Let me mention the circumstances in my own electorate, which are very similar to those in Wide Bay and Greenway. Nearly all our electorates were covered by the OPEL signal. One small corner of my electorate was not covered. In addition, we had three very extensive areas of ADSL2+. Now we are cancelling that and I find that in my electorate at places like Kalkie, Avoca, Branyan, Urangan and Bagara there are no ports available. Telstra has admitted these things: ‘There are not enough ADSL ports in these suburbs. There will not be any upgrades in the foreseeable future. Their best option is to take up wireless.’ Hey! Have Telstra missed something? Has Senator Conroy missed something? The very thing that the government’s scheme was supposed to obviate is now being offered by Telstra. Telstra is offering wireless, the very same wireless that the minister in the Senate and the minister at the table, the Minister for Infrastructure, Transport, Regional Development and Local Government, are saying had to be cancelled.

In the short time available, I cannot canvass all these issues, but to me it seems suspiciously as though the government has, either wittingly or deliberately, re-monopolised Telstra. This is the re-monpolisation by Telstra of communications. So I suspect the very thing that the government cancelled will, if we want to get coverage before 2013, have to be delivered by wireless. That is exactly what the OPEL project offered. I am not saying that the OPEL project was faultless. It could have gone a lot further west. My friend the member for Maranoa was particularly concerned that, if you drew a line from about Charters Towers through Emerald, Dalby and Gunnedah to about Shepparton, anything west of that was problematic, and I certainly did not approve of that.
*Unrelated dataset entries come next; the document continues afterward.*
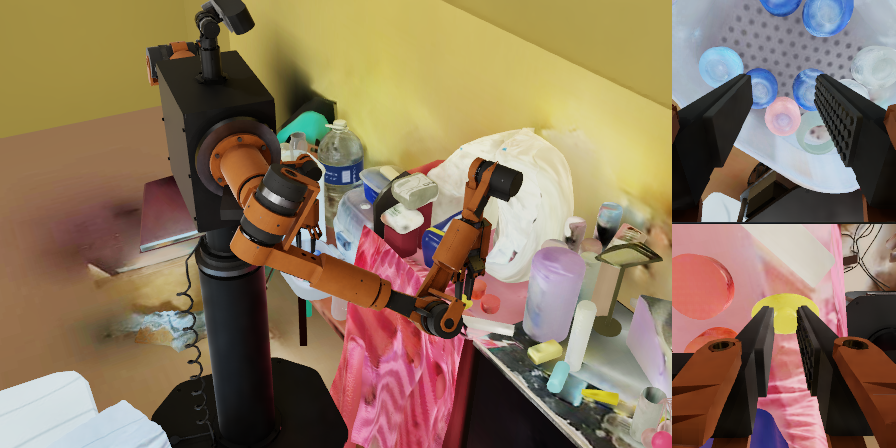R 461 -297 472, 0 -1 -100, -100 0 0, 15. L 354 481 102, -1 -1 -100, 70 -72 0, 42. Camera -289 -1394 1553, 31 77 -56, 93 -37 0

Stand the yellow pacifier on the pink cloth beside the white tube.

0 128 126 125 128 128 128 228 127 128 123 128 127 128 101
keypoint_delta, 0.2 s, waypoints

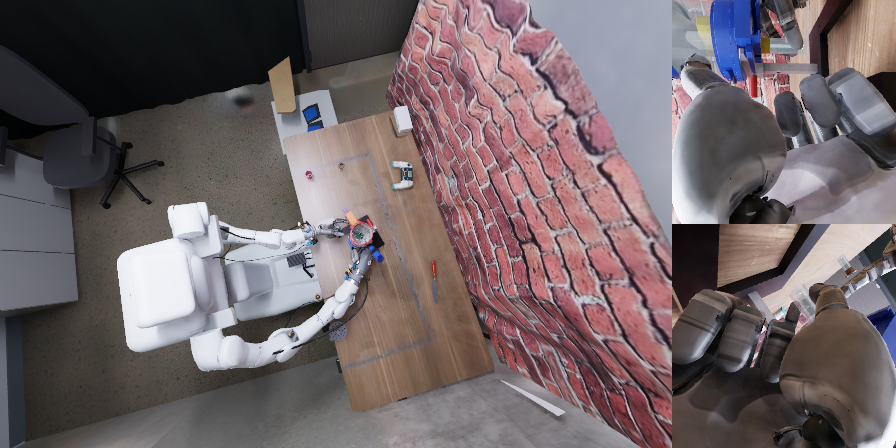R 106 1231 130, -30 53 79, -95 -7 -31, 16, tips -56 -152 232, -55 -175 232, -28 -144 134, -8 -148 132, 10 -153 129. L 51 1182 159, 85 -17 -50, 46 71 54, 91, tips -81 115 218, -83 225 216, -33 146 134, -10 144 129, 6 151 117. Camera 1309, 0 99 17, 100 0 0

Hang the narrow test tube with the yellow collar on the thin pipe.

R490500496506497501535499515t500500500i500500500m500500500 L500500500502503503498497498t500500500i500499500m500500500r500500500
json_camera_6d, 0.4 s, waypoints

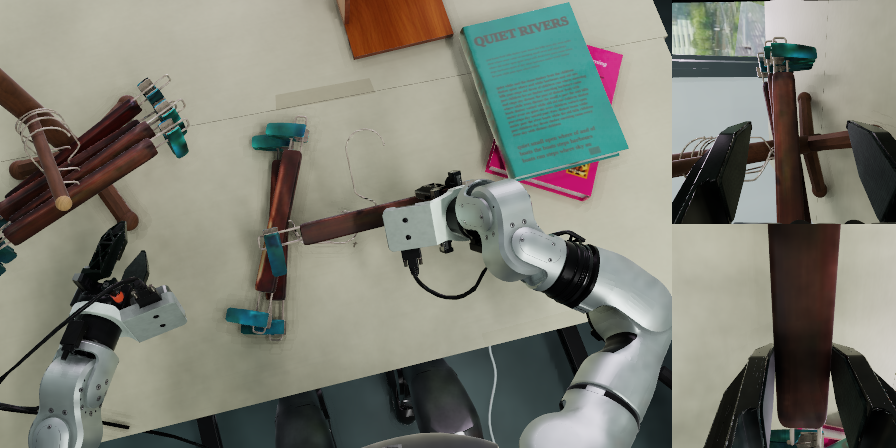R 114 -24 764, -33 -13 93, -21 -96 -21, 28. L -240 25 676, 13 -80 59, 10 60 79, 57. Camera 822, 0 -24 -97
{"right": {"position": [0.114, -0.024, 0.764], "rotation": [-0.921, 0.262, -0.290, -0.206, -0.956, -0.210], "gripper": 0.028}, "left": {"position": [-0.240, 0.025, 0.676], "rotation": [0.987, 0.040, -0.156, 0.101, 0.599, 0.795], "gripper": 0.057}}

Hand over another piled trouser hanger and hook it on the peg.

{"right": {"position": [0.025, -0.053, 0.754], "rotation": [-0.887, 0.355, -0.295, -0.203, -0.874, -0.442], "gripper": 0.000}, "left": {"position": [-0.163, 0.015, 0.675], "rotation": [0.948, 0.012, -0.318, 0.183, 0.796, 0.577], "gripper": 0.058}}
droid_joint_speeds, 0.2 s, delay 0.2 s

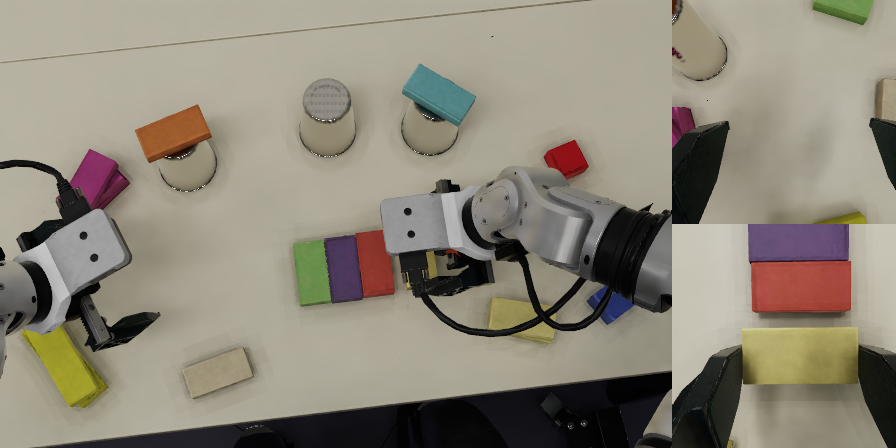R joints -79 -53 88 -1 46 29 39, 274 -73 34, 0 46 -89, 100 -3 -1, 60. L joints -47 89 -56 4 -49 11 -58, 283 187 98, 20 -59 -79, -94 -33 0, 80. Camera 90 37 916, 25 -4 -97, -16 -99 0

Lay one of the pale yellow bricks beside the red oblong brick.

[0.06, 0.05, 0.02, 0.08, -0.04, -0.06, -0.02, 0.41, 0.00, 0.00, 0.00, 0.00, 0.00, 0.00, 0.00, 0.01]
For the people of my electorate, this was a great solution—also for the people of Greenway and Wide Bay. Now we will have those same people waiting up to five years to get broadband. In the areas I am talking about—Hervey Bay, Maryborough, Noosa, Bundaberg, Western Sydney—we have universities and important industries which want high-speed ADSL. As part of our inquiry, we discovered that Telstra have quarantined some of these ports. I suspect the reason is so that they will not have to share them with their competitors. I say to the minister at the table that this ‘clear and transparent’ thing is anything but. I would also say that in the city of Hervey Bay—a rapidly expanding city—80 per cent of people will not be able to get high-speed ADSL because they will be reliant on pair gains and RIMs. This is a shambles. To reduce this important debate down to one speaker to the second reading and one during consideration in detail is outrageous.